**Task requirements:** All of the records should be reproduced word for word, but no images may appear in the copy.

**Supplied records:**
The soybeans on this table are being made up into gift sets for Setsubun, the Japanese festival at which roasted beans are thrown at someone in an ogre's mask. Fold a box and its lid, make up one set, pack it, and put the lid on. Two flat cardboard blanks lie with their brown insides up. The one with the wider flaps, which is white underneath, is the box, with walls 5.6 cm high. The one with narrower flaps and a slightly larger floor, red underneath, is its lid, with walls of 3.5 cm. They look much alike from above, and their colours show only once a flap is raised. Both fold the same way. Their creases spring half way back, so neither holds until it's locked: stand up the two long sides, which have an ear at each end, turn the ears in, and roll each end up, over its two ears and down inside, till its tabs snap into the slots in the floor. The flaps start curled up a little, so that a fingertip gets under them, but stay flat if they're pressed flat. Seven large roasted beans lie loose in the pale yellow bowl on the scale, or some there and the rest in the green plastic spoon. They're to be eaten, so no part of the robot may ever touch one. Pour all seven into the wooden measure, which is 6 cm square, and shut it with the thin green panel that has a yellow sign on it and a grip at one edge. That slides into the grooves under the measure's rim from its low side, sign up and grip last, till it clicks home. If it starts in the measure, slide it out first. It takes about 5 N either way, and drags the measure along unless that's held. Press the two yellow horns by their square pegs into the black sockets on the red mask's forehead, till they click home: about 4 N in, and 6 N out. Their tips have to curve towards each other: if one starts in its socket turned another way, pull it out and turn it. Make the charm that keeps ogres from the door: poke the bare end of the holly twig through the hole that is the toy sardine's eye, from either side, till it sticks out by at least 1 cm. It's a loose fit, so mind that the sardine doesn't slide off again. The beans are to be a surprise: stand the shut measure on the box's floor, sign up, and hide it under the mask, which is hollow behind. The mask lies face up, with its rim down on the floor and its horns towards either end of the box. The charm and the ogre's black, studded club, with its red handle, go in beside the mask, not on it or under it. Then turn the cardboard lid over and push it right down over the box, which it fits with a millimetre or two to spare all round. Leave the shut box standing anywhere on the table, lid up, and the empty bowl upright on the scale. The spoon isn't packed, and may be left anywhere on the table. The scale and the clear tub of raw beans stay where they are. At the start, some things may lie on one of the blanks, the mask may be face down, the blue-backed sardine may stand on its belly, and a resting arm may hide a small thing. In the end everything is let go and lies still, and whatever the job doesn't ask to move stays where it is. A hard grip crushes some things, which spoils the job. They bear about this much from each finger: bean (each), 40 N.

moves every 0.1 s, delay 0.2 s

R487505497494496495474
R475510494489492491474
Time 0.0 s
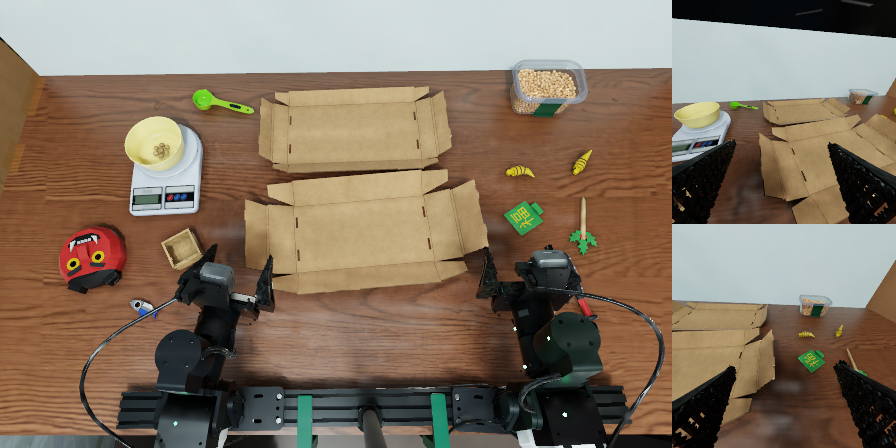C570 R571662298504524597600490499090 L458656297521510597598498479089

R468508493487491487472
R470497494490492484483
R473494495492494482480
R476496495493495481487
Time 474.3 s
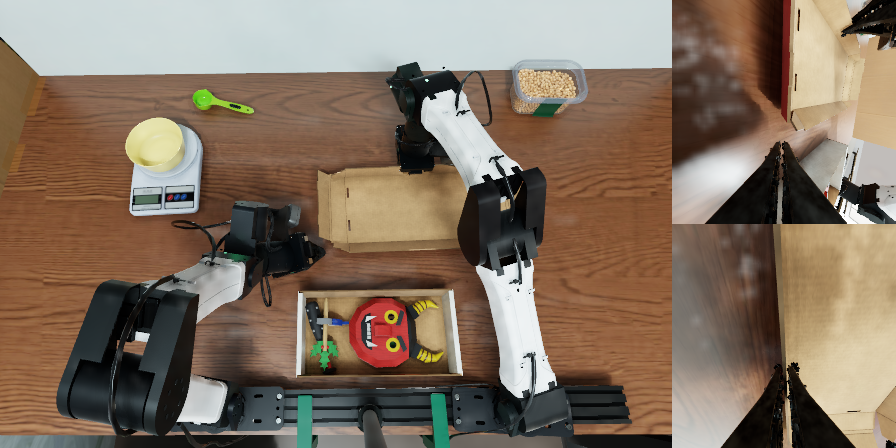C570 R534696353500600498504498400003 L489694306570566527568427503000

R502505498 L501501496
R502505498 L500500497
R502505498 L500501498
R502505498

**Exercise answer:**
The soybeans on this table are being made up into gift sets for Setsubun, the Japanese festival at which roasted beans are thrown at someone in an ogre's mask. Fold a box and its lid, make up one set, pack it, and put the lid on. Two flat cardboard blanks lie with their brown insides up. The one with the wider flaps, which is white underneath, is the box, with walls 5.6 cm high. The one with narrower flaps and a slightly larger floor, red underneath, is its lid, with walls of 3.5 cm. They look much alike from above, and their colours show only once a flap is raised. Both fold the same way. Their creases spring half way back, so neither holds until it's locked: stand up the two long sides, which have an ear at each end, turn the ears in, and roll each end up, over its two ears and down inside, till its tabs snap into the slots in the floor. The flaps start curled up a little, so that a fingertip gets under them, but stay flat if they're pressed flat. Seven large roasted beans lie loose in the pale yellow bowl on the scale, or some there and the rest in the green plastic spoon. They're to be eaten, so no part of the robot may ever touch one. Pour all seven into the wooden measure, which is 6 cm square, and shut it with the thin green panel that has a yellow sign on it and a grip at one edge. That slides into the grooves under the measure's rim from its low side, sign up and grip last, till it clicks home. If it starts in the measure, slide it out first. It takes about 5 N either way, and drags the measure along unless that's held. Press the two yellow horns by their square pegs into the black sockets on the red mask's forehead, till they click home: about 4 N in, and 6 N out. Their tips have to curve towards each other: if one starts in its socket turned another way, pull it out and turn it. Make the charm that keeps ogres from the door: poke the bare end of the holly twig through the hole that is the toy sardine's eye, from either side, till it sticks out by at least 1 cm. It's a loose fit, so mind that the sardine doesn't slide off again. The beans are to be a surprise: stand the shut measure on the box's floor, sign up, and hide it under the mask, which is hollow behind. The mask lies face up, with its rim down on the floor and its horns towards either end of the box. The charm and the ogre's black, studded club, with its red handle, go in beside the mask, not on it or under it. Then turn the cardboard lid over and push it right down over the box, which it fits with a millimetre or two to spare all round. Leave the shut box standing anywhere on the table, lid up, and the empty bowl upright on the scale. The spoon isn't packed, and may be left anywhere on the table. The scale and the clear tub of raw beans stay where they are. At the start, some things may lie on one of the blanks, the mask may be face down, the blue-backed sardine may stand on its belly, and a resting arm may hide a small thing. In the end everything is let go and lies still, and whatever the job doesn't ask to move stays where it is. A hard grip crushes some things, which spoils the job. They bear about this much from each finger: bean (each), 40 N.

moves every 0.1 s, delay 0.2 s

R487505497494496495474
R475510494489492491474
Time 0.0 s
C570 R571662298504524597600490499090 L458656297521510597598498479089

R468508493487491487472
R470497494490492484483
R473494495492494482480
R476496495493495481487
Time 474.3 s
C570 R534696353500600498504498400003 L489694306570566527568427503000

R502505498 L501501496
R502505498 L500500497
R502505498 L500501498
R502505498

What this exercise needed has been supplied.